4 Invaluable Insights from This Year’s STAR Faculty Panel at Keuka College

The sixth annual discussion spotlighted teaching, equity, complexity, and change.


Wednesday, March 18, 2026

The sixth annual STAR Faculty Panel, held on Wednesday, March 11, brought together faculty representatives from four Keuka College divisions for a wide-ranging discussion centered on two connected themes: the shared human experience across disciplines and the role of a liberal arts-based education in creating meaningful student experiences and strong real-world outcomes.

Moderated by Provost Dr. Heather Maldonado, the interactive conversation invited panelists Gylla MacGregor, Dr. Nicholas Koberstein, Michael Smith, and Dr. Gordon Brown to reflect on those ideas through both theoretical frameworks and their own personal and professional experiences. 

The result was a series of distinctive yet deeply connected perspectives on how faculty members navigate shared challenges in teaching and learning across disciplines. 

Here are four notable insights from the discussion: 

Gylla

“A young rattlesnake faces enormous pressure to get their first meal.” 

Gylla MacGregor, Instructor of Biology

Gylla MacGregor has taught at Keuka College since 2017. With a background in biology, microbiology, ecology, and chemistry, plus professional experience with New Jersey Audubon, she brings broad expertise and a strong commitment to undergraduate research and mentoring.   

Drawing on her own research, Prof. MacGregor used the behavior of young rattlesnakes to reframe the panel’s thinking about performance anxiety among college students. A rattlesnake is not born fully skilled. It learns through experience how to identify prey, respond under pressure, and survive within real constraints. In that sense, fear, uncertainty, and early missteps are not signs of incapacity, but part of the developmental process. 

Kobestein

“We often conflate equity and balance. Balance is simply a return. But with equity, we can lift everyone up.”

Dr. Nicholas Koberstein, Professor of Psychology, Founding Professor of Child & Family Studies

Since joining the College in 2013, Dr. Nicholas Koberstein has been a leading advocate for first-year student success, with work centered on belonging, resilience, academic transition, and student development. 

Dr. Koberstein’s point was that equity asks educators to do more than aim for sameness. Students do not begin from the same place, and they do not all need the same kinds of support to thrive. In higher education, belonging is often built through that recognition, when institutions respond with individualized teaching, feedback, tutoring, and encouragement, rather than treating every student identically. 

Smith

“Human behavior is dynamic and complex. A liberal arts education builds the critical thinking skills needed to analyze and respond to it.” 

Michael Smith, Instructor of Criminal Justice

Michael Smith brings nearly five decades of military, law enforcement, and teaching experience to his work with students. A former U.S. Air Force security police officer and retired police chief, he has served in patrol, SWAT, training, and executive leadership roles.   

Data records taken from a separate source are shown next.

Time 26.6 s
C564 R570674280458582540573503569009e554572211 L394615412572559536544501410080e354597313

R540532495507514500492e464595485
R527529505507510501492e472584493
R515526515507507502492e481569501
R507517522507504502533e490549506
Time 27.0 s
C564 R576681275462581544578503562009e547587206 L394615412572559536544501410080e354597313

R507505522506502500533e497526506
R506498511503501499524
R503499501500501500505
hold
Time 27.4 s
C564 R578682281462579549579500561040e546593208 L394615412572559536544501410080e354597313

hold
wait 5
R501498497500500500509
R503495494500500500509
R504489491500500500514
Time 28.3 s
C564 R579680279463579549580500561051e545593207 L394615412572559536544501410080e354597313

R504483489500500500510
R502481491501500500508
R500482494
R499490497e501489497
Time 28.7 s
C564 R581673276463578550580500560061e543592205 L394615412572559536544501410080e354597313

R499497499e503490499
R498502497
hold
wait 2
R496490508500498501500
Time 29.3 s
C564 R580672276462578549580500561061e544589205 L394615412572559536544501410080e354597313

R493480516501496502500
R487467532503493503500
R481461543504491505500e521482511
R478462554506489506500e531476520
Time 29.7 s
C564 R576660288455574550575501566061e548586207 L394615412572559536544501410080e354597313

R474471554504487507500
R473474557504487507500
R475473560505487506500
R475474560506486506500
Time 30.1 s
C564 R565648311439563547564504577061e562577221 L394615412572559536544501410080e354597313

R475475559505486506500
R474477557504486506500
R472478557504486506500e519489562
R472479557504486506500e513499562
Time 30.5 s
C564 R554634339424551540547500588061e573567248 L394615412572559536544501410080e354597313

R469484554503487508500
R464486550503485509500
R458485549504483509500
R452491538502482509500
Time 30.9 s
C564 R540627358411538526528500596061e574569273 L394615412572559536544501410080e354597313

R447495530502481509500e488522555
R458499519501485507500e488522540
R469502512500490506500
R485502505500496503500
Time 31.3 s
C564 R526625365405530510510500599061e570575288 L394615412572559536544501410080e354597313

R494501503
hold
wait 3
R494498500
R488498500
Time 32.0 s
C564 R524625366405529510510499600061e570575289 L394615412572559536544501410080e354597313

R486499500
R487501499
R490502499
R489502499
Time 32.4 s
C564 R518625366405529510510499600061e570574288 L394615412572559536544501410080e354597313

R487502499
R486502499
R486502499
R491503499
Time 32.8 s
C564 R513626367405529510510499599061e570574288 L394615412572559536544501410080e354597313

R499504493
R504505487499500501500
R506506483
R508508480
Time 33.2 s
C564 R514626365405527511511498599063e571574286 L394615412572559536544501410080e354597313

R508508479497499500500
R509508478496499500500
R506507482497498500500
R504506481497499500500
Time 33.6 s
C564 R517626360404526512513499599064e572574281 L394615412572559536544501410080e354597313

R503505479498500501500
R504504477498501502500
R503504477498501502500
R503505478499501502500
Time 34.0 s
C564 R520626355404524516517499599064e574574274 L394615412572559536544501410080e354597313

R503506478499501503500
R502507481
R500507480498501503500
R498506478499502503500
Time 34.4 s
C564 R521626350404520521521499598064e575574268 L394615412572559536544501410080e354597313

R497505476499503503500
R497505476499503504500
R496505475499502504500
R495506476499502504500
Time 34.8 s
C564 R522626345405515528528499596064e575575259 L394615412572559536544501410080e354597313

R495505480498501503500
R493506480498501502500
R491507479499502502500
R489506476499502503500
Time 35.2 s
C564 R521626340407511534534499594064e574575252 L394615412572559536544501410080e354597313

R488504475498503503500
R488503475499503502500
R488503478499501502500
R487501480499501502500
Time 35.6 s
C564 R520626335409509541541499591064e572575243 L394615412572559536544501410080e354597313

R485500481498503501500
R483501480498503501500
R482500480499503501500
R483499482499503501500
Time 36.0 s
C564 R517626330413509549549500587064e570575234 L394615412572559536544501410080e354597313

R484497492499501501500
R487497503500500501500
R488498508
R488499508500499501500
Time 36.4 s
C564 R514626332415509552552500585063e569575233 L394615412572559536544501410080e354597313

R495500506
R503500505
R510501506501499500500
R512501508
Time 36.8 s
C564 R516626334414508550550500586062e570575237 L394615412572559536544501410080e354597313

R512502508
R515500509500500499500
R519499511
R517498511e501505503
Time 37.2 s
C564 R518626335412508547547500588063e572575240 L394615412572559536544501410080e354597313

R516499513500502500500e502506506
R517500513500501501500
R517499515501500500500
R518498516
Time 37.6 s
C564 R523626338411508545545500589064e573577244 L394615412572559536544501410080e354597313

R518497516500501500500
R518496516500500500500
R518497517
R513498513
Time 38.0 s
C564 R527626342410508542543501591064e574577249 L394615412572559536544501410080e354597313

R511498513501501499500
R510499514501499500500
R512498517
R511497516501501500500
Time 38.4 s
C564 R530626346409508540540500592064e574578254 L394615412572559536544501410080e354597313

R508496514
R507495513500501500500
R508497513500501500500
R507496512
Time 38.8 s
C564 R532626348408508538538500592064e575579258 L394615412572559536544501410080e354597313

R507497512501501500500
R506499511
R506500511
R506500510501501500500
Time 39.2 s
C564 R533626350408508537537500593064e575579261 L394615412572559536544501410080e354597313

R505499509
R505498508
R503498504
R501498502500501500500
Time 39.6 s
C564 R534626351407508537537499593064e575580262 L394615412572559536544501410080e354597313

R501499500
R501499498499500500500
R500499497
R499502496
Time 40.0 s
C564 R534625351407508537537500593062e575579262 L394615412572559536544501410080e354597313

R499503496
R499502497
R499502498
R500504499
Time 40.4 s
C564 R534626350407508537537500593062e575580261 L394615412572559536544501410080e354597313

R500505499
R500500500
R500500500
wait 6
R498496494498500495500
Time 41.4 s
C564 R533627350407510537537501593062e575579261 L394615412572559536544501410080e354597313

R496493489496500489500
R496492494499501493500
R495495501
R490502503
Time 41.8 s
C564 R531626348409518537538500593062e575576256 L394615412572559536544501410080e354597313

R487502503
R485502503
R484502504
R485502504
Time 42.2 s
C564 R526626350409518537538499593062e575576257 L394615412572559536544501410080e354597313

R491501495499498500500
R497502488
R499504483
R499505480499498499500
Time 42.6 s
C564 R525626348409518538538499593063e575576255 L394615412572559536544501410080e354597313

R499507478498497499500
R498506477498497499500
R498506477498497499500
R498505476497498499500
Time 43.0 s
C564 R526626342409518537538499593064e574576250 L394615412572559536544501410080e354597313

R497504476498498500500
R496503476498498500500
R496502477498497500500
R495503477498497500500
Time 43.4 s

Prof. Smith argued that a liberal arts education provides an essential foundation for students entering criminal justice, social work, and related fields because it prepares them for uncertainty, complexity, and human difference. From his perspective, that kind of education builds critical thinking, ethical judgment, and a more nuanced understanding of behavior than rigid models allow. Through exposure to ethics, multiple perspectives, fieldwork, and project-based learning, students connect classroom concepts to challenging real-world situations. 

Brown

“The public education system is still young. We built it in the last couple hundred years, and we can build something new.” 

Dr. Gordon P. Brown, Assistant Professor of Education

Dr. Gordon P. Brown brings more than 20 years of K-12 and university teaching experience to his work. His background includes teacher education, multilingual learning, diversity and inclusion, curriculum development, and the International Baccalaureate. 

Dr. Brown’s point was that many features of modern education are inherited structures rather than permanent truths. Practices such as strict age grouping, standardized subjects, classroom-based instruction, and high-stakes testing are often treated as inevitable, even though they are relatively recent developments and can reinforce anxiety and inequity. His remarks challenged listeners to see education as something that can be redesigned around curiosity, collaboration, community-based problem solving, and student passion.   

“The themes and connections the panelists have drawn across their different disciplines highlight the interdisciplinary strength of a liberal arts education and show how our curriculum supports and deepens learning,” said Dr. Maldonado in summing up the session’s dialogue. “They also make clear that we have an exceptional faculty committed to supporting students in their work and in creating new knowledge for both our campus community and the wider world.”